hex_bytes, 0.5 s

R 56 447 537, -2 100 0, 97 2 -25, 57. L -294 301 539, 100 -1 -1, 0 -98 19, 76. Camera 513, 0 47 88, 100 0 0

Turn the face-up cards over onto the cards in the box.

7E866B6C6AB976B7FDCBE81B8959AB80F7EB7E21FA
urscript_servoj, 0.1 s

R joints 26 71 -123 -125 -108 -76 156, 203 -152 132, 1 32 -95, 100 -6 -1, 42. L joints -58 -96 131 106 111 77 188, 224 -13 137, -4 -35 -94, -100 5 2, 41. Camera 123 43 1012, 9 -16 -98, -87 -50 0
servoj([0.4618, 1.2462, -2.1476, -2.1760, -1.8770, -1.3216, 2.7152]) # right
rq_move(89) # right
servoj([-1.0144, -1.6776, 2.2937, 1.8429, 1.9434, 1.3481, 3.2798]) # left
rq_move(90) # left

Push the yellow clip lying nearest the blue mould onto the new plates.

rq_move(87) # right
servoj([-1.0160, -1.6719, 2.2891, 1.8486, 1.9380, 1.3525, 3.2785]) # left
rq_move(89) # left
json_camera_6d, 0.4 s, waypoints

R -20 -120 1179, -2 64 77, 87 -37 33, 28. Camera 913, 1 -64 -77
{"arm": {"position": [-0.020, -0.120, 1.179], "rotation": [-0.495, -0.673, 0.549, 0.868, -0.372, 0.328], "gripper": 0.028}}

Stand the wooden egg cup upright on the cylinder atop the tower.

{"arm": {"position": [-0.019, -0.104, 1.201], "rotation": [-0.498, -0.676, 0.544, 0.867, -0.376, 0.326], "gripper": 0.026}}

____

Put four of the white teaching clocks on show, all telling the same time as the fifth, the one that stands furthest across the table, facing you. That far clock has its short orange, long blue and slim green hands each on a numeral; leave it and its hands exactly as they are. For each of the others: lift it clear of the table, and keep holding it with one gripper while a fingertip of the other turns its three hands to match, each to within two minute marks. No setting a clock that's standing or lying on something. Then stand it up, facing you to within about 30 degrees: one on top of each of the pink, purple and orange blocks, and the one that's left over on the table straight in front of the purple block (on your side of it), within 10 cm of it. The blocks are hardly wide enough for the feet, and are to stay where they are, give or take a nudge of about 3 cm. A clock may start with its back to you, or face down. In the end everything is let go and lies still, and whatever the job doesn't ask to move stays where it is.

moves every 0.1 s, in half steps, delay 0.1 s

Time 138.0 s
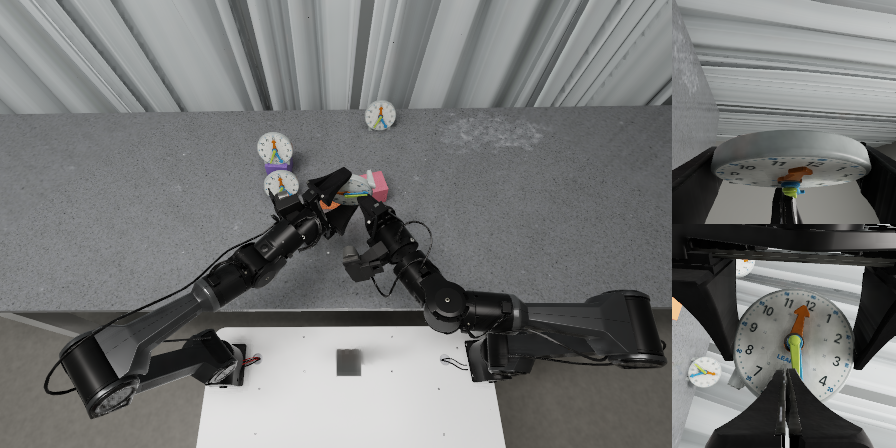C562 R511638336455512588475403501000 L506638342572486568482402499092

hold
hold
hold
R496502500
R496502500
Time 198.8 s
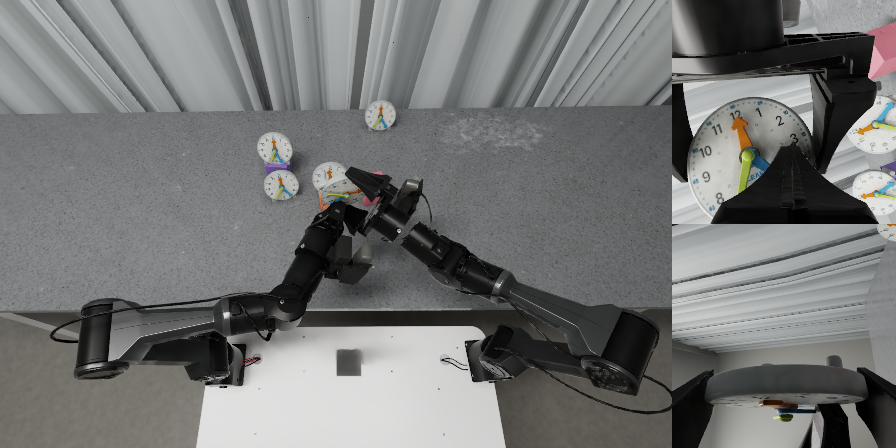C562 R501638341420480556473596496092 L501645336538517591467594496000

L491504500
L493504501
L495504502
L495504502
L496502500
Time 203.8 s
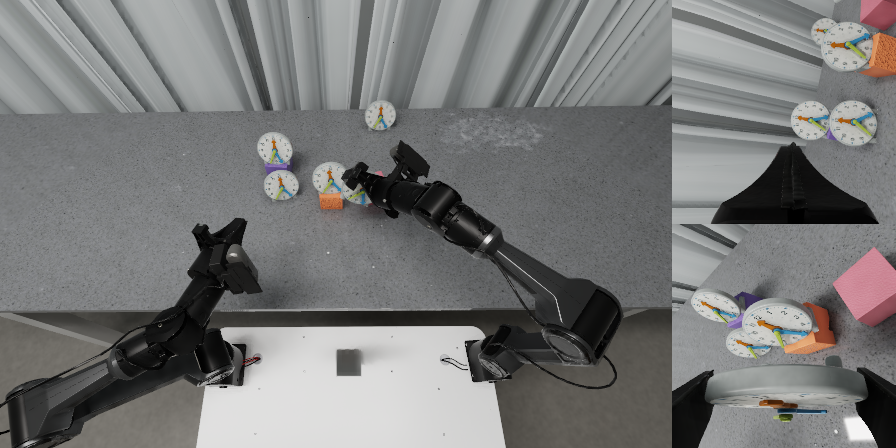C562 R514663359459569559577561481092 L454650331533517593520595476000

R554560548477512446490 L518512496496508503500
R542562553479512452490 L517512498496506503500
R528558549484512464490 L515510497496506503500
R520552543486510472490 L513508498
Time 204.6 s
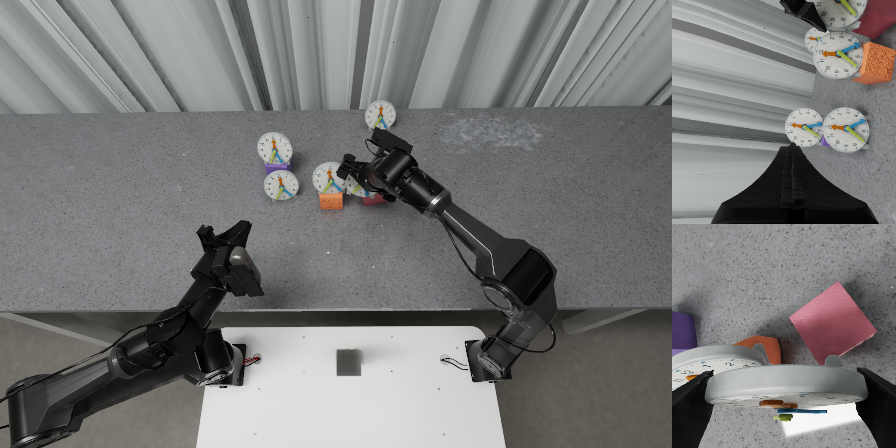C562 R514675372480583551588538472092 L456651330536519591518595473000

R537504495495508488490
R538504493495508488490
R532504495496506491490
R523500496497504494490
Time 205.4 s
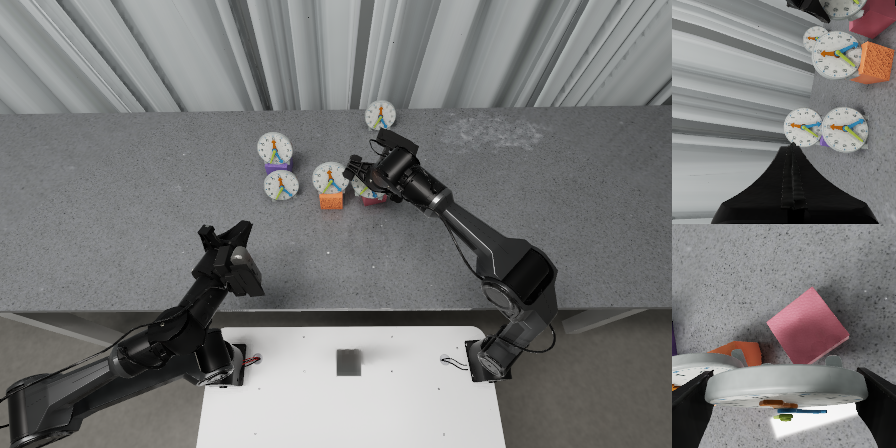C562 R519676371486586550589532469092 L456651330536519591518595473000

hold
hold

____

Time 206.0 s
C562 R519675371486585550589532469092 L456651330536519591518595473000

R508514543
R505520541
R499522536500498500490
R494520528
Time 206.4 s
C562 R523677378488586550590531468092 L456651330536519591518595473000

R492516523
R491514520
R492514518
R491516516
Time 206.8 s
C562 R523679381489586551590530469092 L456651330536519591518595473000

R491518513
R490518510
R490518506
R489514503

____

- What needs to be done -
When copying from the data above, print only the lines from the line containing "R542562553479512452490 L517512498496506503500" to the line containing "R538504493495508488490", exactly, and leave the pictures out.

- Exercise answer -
R542562553479512452490 L517512498496506503500
R528558549484512464490 L515510497496506503500
R520552543486510472490 L513508498
Time 204.6 s
C562 R514675372480583551588538472092 L456651330536519591518595473000

R537504495495508488490
R538504493495508488490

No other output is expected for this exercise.